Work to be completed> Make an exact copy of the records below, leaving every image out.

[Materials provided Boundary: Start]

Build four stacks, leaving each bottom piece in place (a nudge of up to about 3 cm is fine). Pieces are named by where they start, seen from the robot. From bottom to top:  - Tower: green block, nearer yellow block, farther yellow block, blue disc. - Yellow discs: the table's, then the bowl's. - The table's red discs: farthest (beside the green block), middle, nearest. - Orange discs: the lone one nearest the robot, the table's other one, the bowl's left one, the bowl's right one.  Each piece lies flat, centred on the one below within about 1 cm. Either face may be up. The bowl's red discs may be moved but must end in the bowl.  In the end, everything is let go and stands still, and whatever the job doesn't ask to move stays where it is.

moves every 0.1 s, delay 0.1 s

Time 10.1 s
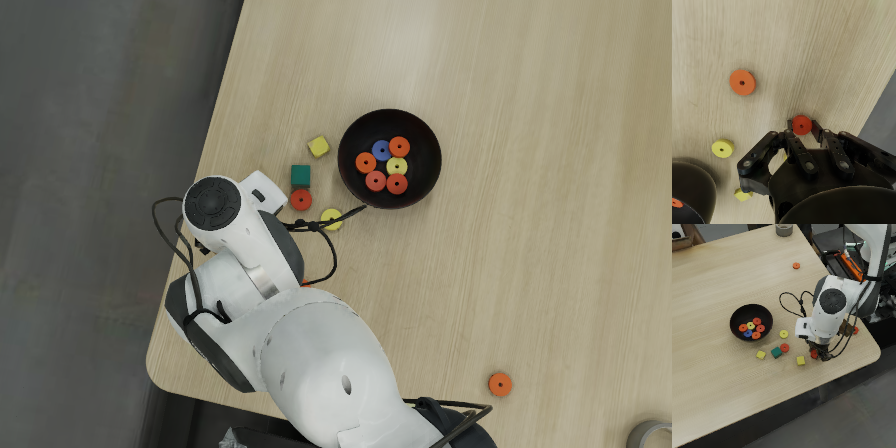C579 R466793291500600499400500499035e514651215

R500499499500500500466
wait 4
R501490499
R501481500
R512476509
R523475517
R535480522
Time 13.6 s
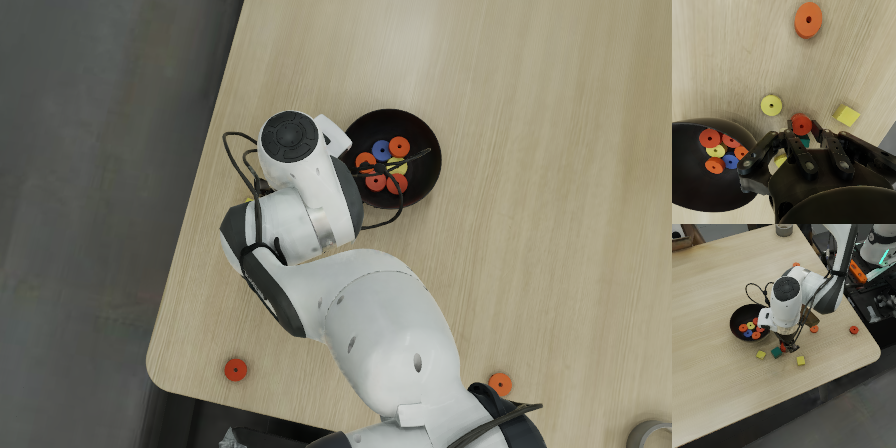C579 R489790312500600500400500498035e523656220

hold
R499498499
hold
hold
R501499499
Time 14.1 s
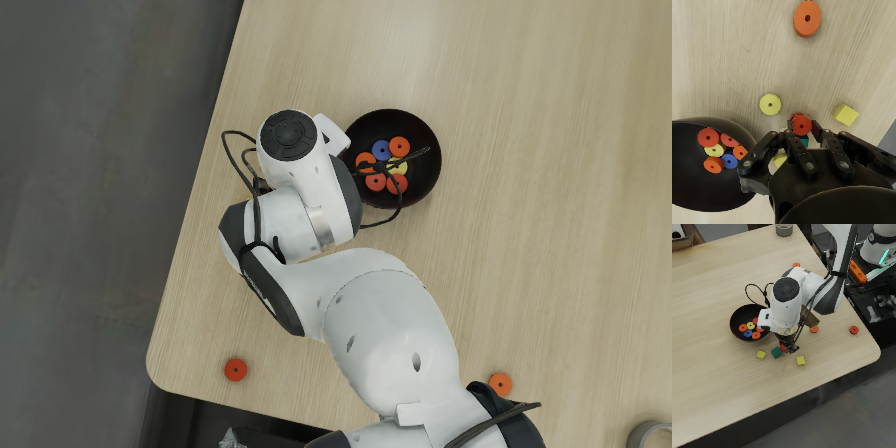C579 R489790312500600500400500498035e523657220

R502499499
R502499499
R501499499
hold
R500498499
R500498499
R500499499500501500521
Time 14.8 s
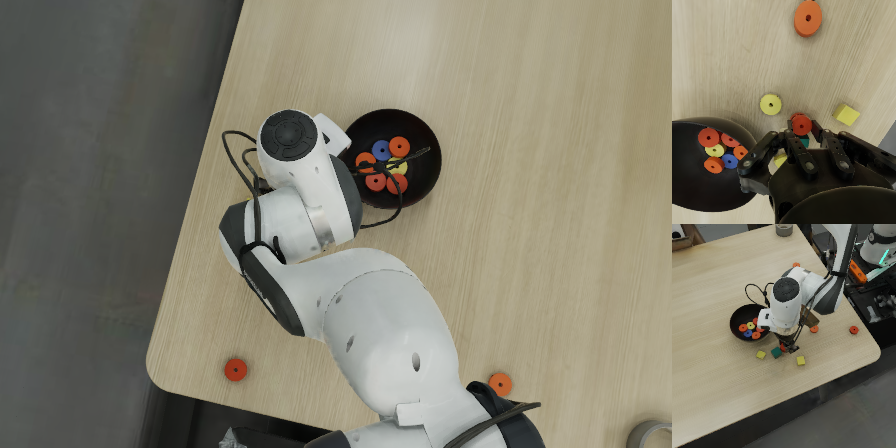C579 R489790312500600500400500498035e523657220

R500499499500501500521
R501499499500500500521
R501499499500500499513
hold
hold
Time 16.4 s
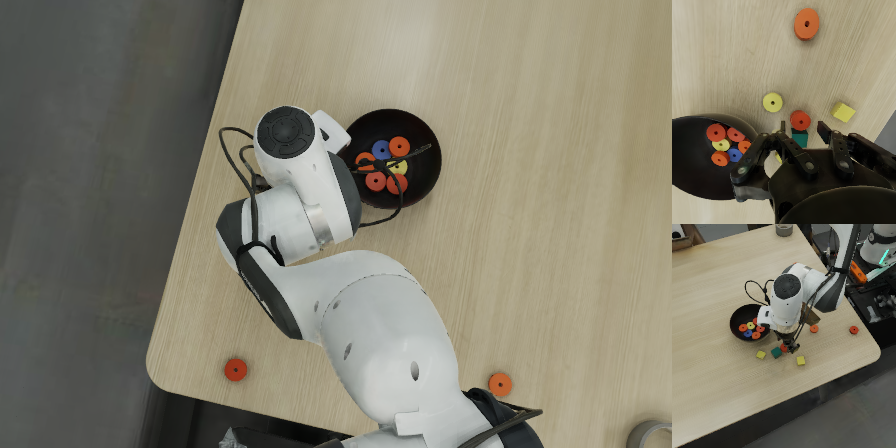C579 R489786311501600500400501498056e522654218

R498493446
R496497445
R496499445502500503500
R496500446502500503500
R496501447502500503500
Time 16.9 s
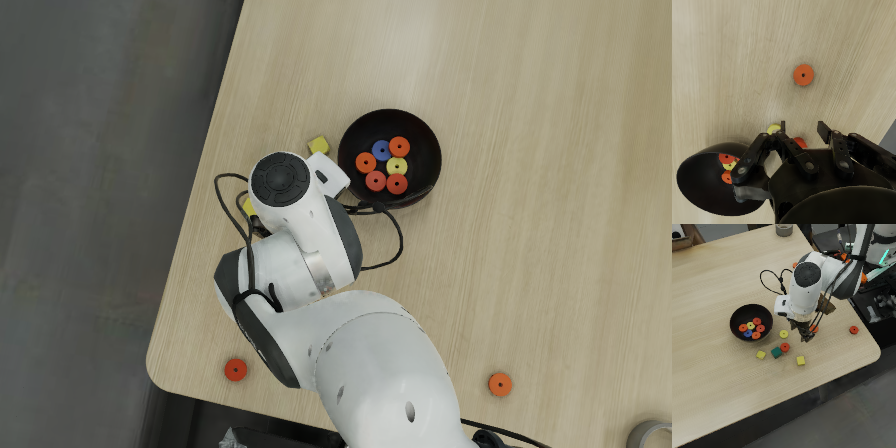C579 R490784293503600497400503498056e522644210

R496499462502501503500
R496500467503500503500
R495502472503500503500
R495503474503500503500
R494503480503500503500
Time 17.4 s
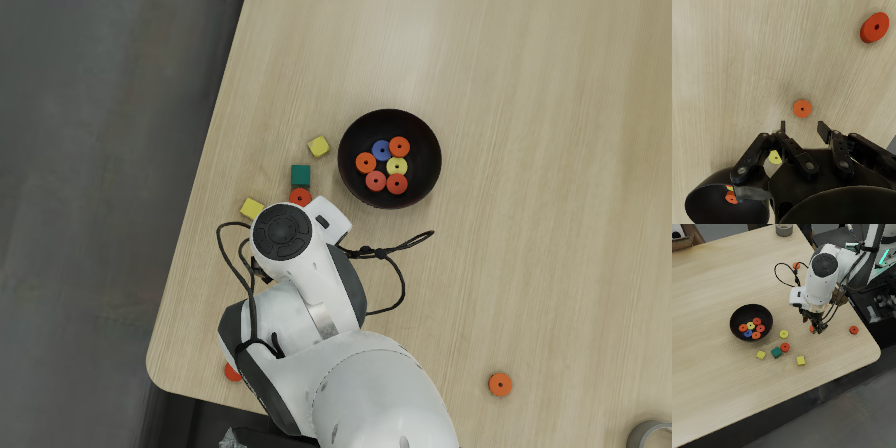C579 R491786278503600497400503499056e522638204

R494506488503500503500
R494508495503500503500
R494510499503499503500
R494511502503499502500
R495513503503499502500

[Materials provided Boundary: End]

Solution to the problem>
Build four stacks, leaving each bottom piece in place (a nudge of up to about 3 cm is fine). Pieces are named by where they start, seen from the robot. From bottom to top:  - Tower: green block, nearer yellow block, farther yellow block, blue disc. - Yellow discs: the table's, then the bowl's. - The table's red discs: farthest (beside the green block), middle, nearest. - Orange discs: the lone one nearest the robot, the table's other one, the bowl's left one, the bowl's right one.  Each piece lies flat, centred on the one below within about 1 cm. Either face may be up. The bowl's red discs may be moved but must end in the bowl.  In the end, everything is let go and stands still, and whatever the job doesn't ask to move stays where it is.

moves every 0.1 s, delay 0.1 s

Time 10.1 s
C579 R466793291500600499400500499035e514651215

R500499499500500500466
wait 4
R501490499
R501481500
R512476509
R523475517
R535480522
Time 13.6 s
C579 R489790312500600500400500498035e523656220

hold
R499498499
hold
hold
R501499499
Time 14.1 s
C579 R489790312500600500400500498035e523657220

R502499499
R502499499
R501499499
hold
R500498499
R500498499
R500499499500501500521
Time 14.8 s
C579 R489790312500600500400500498035e523657220

R500499499500501500521
R501499499500500500521
R501499499500500499513
hold
hold
Time 16.4 s
C579 R489786311501600500400501498056e522654218

R498493446
R496497445
R496499445502500503500
R496500446502500503500
R496501447502500503500
Time 16.9 s
C579 R490784293503600497400503498056e522644210

R496499462502501503500
R496500467503500503500
R495502472503500503500
R495503474503500503500
R494503480503500503500
Time 17.4 s
C579 R491786278503600497400503499056e522638204

R494506488503500503500
R494508495503500503500
R494510499503499503500
R494511502503499502500
R495513503503499502500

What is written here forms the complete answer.